XLIX

Le soir, après souper, nous fîmes une promenade beaucoup plus calme que celle du jour, Anne, Yves et moi.

Et, à neuf heures, nous étions assis au bord d’un grand chemin qui traversait les bois.

Ce n’était pas encore la nuit, tant sont longues en Bretagne les soirées du beau mois de juin ; mais nous commencions tout de même à causer des fantômes et des morts.

Anne disait :

« L’hiver, quand les loups viennent, nous les entendons de chez nous ; mais quelquefois les revenants aussi, monsieur, se mettent à crier comme eux. »

Ce soir-là, on entendait seulement passer les hannetons et les cerfs-volants qui traversaient l’air tiède en décrivant des courbes, avec de petits bourdonnements d’été. Et puis, dans le lointain du bois : hou !… Hou !… Un appel triste, chanté tout doucement d’une voix de hibou.

Et Yves disait :

« Écoutez, frère, les perruches de France qui chantent » (c’était un souvenir de sa perruche de la Sibylle).

Les graminées légères, avec leurs fleurs de poussière grise, étendaient sur la terre une couche très haute, à peine palpable, où on enfonçait ; et les dernières phalènes, qui avaient fini de courir, plongeaient les unes après les autres dans ces épaisseurs d’herbes, pour prendre leur poste de sommeil le long des tiges.

Et l’obscurité venait, lente et calme, avec un air de mystère.

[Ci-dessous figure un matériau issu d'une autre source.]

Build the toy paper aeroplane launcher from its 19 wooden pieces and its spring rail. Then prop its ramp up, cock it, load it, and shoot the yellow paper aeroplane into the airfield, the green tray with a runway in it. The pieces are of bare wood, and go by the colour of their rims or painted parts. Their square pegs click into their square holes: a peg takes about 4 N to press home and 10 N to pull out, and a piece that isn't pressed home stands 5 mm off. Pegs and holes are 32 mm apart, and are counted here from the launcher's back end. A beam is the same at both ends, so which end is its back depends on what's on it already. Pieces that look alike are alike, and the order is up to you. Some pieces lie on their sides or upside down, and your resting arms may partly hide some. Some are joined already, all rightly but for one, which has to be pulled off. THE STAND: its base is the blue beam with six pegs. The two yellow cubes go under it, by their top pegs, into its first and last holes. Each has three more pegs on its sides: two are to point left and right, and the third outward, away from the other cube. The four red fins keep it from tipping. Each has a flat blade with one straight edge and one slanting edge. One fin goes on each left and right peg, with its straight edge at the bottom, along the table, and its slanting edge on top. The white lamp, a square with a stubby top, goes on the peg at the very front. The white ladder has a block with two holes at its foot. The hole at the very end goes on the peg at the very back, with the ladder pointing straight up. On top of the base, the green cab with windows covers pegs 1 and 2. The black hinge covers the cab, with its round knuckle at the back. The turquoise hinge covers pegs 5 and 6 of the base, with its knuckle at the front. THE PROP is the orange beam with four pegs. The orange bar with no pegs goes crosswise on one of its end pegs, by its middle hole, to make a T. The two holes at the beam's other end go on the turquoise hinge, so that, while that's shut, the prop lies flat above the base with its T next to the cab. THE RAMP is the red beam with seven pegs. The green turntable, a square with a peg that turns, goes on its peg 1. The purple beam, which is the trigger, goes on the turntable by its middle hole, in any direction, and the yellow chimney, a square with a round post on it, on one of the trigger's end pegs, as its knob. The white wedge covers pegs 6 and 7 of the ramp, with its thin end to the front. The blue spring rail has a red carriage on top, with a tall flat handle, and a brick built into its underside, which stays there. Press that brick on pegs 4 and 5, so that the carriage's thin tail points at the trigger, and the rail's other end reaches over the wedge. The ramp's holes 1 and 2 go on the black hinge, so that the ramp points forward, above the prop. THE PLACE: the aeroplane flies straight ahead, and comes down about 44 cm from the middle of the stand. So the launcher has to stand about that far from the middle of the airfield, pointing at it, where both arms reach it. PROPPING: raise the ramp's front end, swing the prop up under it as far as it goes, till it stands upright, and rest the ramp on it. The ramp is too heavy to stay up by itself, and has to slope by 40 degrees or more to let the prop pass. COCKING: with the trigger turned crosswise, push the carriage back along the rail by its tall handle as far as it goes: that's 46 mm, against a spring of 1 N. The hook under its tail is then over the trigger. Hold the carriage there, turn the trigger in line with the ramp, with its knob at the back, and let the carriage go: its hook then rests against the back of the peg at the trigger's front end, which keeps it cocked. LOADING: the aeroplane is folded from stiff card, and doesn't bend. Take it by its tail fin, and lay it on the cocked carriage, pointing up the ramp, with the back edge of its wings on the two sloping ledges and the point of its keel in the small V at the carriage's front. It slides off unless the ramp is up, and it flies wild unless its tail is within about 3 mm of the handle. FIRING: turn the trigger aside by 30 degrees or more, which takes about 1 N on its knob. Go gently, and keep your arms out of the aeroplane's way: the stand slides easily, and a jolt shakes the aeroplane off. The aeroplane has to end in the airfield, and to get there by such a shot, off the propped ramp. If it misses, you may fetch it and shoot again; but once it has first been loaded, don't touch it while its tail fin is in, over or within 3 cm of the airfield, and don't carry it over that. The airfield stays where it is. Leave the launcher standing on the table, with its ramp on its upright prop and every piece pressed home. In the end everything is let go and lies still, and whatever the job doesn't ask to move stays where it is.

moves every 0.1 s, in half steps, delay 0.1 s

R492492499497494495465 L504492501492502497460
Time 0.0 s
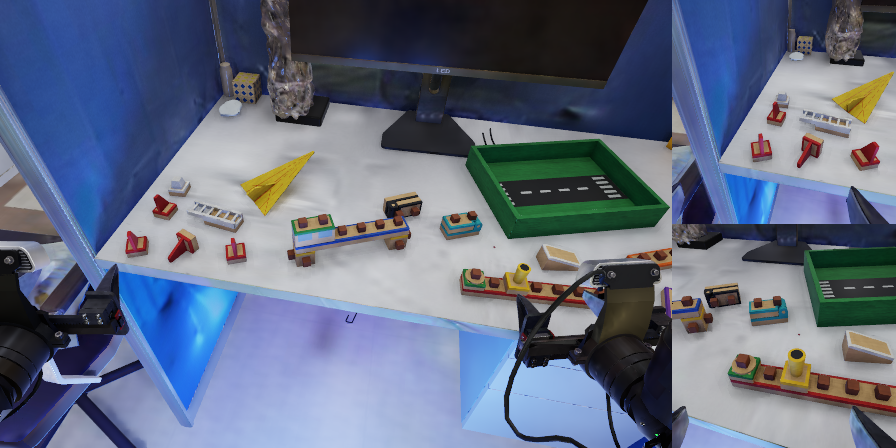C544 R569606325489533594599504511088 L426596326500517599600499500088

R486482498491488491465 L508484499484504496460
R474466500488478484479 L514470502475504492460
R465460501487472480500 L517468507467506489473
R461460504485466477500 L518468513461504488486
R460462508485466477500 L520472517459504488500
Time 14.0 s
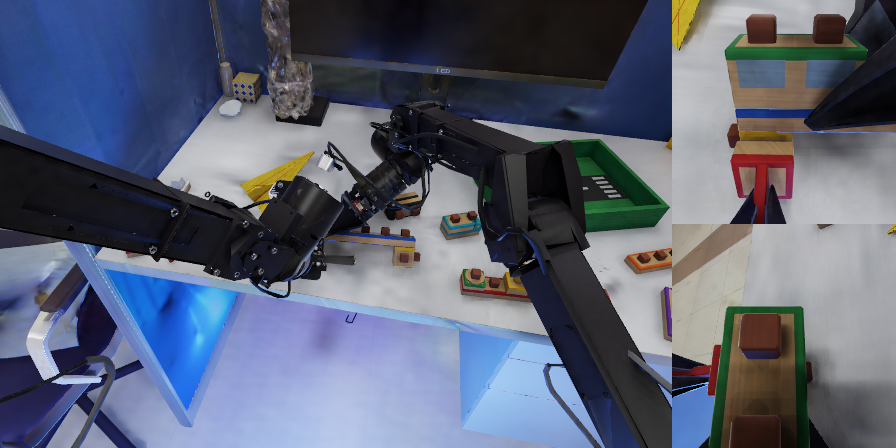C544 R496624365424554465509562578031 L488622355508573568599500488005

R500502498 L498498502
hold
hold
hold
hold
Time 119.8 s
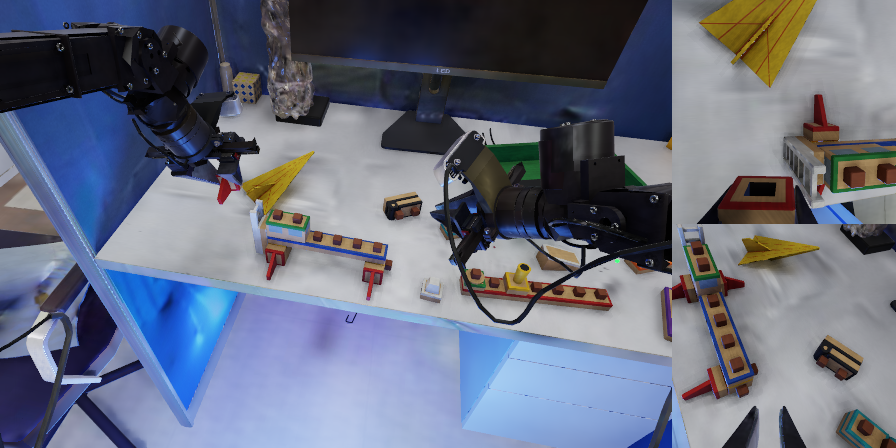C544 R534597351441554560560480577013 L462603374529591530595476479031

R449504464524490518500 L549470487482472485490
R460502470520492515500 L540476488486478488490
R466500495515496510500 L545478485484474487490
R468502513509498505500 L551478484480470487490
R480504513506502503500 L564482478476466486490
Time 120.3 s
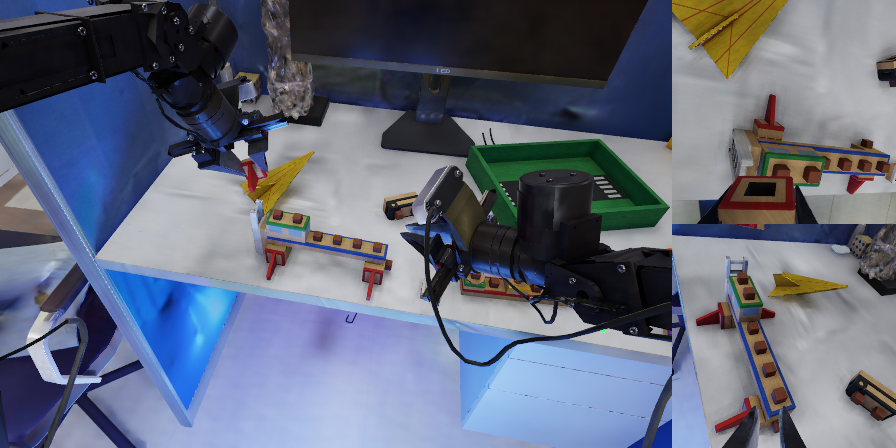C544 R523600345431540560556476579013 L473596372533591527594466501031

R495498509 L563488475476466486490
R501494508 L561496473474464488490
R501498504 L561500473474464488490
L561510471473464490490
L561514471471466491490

… Passa un jeune gars breton qui portait un bissac sur l’épaule, et s’en revenait gris du pardon de Lannildu, la plume de paon au chapeau. (Je ne sais pas bien ce que vient faire ceci dans l’histoire d’Yves : je raconte au hasard des choses qui sont restées dans ma mémoire). Il s’arrêta pour nous faire un discours. Après quoi, en manière de péroraison, et montrant son bissac :

« Tenez, dit-il, j’ai deux chats là-dedans. » (Cela n’avait aucun rapport avec ce qu’il venait de nous dire).

Il posa son fardeau par terre et jeta son grand chapeau dessus. Alors ce bissac se mit à jurer, avec de grosses voix de matous en colère, et à circuler par soubresauts sur le chemin.

Quand nous fûmes bien convaincus que c’étaient des chats, il remit le tout sur son épaule, salua, et continua sa route.